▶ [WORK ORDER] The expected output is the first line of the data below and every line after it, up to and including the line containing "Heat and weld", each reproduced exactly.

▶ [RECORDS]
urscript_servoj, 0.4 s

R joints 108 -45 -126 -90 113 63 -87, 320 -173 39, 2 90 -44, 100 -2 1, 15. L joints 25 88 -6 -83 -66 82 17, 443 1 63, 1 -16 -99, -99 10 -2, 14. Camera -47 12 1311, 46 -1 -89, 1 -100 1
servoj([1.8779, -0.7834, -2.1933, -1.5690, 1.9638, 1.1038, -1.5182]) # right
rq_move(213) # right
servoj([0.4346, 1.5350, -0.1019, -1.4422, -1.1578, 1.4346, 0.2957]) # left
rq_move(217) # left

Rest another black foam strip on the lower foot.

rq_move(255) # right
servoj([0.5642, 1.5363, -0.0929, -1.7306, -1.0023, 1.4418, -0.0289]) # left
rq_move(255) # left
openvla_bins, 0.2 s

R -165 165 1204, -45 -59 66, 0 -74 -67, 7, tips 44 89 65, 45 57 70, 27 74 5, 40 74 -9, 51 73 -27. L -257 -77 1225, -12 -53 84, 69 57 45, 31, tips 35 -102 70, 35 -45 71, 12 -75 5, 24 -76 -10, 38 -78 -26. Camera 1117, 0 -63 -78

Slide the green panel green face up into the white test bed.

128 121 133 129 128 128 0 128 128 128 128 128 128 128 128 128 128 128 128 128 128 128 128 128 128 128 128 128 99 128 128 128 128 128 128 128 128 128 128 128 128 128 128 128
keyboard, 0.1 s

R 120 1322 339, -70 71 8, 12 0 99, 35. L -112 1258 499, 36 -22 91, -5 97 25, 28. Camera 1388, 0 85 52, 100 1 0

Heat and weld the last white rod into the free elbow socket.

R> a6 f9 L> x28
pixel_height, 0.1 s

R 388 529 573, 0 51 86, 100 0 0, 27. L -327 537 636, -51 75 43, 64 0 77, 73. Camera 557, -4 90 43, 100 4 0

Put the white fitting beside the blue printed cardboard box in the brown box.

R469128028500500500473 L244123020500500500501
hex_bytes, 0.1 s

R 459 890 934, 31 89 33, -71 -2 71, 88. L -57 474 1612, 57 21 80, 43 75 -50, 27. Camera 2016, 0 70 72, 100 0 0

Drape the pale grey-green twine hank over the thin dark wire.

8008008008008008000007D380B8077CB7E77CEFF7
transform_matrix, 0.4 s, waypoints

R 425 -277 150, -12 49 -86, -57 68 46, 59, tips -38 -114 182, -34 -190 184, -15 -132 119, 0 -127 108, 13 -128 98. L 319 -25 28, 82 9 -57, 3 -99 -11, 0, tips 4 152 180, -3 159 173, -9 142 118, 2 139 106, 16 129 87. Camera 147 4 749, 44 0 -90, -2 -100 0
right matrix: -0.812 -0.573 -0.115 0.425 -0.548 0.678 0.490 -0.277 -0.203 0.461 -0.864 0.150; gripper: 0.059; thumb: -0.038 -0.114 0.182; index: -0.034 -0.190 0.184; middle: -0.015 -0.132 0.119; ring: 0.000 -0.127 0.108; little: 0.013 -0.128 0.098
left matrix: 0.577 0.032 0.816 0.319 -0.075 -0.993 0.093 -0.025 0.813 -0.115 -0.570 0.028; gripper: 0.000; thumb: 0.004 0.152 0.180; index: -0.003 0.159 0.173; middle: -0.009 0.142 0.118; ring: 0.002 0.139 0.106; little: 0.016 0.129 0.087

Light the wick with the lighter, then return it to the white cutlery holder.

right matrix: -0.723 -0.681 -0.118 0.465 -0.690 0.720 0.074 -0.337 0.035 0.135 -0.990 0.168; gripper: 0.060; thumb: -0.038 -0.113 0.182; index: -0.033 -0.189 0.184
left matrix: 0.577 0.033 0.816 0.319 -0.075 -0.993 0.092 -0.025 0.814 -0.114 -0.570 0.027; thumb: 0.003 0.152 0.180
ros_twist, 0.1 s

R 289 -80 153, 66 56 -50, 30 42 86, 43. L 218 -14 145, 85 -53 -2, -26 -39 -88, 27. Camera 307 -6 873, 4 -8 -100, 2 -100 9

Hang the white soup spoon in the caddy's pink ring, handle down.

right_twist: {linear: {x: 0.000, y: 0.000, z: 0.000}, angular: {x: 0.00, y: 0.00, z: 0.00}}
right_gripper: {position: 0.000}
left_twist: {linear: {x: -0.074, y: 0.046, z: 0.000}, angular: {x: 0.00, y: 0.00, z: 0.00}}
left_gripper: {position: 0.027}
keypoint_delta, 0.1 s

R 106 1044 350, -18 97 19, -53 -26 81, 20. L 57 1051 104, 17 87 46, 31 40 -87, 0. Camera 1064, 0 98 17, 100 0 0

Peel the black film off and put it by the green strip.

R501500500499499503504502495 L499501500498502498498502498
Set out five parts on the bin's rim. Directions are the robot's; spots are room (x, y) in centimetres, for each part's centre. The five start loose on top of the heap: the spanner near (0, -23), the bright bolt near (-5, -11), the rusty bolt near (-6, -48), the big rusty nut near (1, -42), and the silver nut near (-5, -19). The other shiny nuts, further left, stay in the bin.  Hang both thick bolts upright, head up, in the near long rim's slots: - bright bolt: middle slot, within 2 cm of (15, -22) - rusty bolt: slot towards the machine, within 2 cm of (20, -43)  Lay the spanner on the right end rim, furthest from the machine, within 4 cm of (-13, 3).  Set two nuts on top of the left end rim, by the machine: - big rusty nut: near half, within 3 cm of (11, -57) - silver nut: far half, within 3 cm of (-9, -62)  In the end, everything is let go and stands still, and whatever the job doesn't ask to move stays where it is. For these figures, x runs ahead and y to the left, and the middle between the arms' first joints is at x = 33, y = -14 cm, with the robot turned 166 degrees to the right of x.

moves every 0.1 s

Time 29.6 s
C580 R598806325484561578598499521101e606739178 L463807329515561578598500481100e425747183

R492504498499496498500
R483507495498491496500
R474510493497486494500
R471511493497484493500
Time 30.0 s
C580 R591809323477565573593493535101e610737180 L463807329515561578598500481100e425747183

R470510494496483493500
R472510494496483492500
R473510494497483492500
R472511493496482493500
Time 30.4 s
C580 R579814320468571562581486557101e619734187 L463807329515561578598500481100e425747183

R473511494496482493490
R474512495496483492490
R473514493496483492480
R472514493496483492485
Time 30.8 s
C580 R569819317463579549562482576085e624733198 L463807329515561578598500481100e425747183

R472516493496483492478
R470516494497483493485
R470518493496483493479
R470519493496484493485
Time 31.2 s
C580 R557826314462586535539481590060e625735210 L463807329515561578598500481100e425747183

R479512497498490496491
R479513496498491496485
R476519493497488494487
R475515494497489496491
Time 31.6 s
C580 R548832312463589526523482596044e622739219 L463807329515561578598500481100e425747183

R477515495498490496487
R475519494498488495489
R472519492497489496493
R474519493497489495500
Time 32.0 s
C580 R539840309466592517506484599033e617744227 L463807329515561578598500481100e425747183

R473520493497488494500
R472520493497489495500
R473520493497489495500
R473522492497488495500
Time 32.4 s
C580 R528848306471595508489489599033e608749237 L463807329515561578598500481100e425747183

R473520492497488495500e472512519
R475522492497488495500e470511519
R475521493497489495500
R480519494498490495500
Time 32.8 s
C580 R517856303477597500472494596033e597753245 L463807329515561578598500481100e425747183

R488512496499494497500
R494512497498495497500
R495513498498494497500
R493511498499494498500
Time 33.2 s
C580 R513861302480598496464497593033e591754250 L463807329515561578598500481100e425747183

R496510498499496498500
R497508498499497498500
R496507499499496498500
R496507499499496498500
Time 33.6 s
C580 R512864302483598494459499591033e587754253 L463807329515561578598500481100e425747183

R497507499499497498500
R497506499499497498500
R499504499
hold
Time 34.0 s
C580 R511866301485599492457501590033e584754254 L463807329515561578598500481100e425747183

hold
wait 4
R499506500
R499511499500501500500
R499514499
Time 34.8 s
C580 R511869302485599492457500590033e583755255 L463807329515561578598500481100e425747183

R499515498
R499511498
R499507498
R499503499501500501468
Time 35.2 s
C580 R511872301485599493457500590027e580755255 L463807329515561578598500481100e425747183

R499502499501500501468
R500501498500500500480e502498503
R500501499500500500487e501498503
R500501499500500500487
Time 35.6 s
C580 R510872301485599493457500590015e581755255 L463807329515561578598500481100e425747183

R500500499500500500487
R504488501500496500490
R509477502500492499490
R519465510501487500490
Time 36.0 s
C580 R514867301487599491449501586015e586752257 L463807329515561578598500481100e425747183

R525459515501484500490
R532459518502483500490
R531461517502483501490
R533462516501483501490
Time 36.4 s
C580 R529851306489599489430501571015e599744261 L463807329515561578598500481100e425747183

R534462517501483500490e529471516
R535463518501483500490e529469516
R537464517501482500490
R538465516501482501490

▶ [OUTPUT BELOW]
urscript_servoj, 0.4 s

R joints 108 -45 -126 -90 113 63 -87, 320 -173 39, 2 90 -44, 100 -2 1, 15. L joints 25 88 -6 -83 -66 82 17, 443 1 63, 1 -16 -99, -99 10 -2, 14. Camera -47 12 1311, 46 -1 -89, 1 -100 1
servoj([1.8779, -0.7834, -2.1933, -1.5690, 1.9638, 1.1038, -1.5182]) # right
rq_move(213) # right
servoj([0.4346, 1.5350, -0.1019, -1.4422, -1.1578, 1.4346, 0.2957]) # left
rq_move(217) # left

Rest another black foam strip on the lower foot.

rq_move(255) # right
servoj([0.5642, 1.5363, -0.0929, -1.7306, -1.0023, 1.4418, -0.0289]) # left
rq_move(255) # left
openvla_bins, 0.2 s

R -165 165 1204, -45 -59 66, 0 -74 -67, 7, tips 44 89 65, 45 57 70, 27 74 5, 40 74 -9, 51 73 -27. L -257 -77 1225, -12 -53 84, 69 57 45, 31, tips 35 -102 70, 35 -45 71, 12 -75 5, 24 -76 -10, 38 -78 -26. Camera 1117, 0 -63 -78

Slide the green panel green face up into the white test bed.

128 121 133 129 128 128 0 128 128 128 128 128 128 128 128 128 128 128 128 128 128 128 128 128 128 128 128 128 99 128 128 128 128 128 128 128 128 128 128 128 128 128 128 128
keyboard, 0.1 s

R 120 1322 339, -70 71 8, 12 0 99, 35. L -112 1258 499, 36 -22 91, -5 97 25, 28. Camera 1388, 0 85 52, 100 1 0

Heat and weld the last white rod into the free elbow socket.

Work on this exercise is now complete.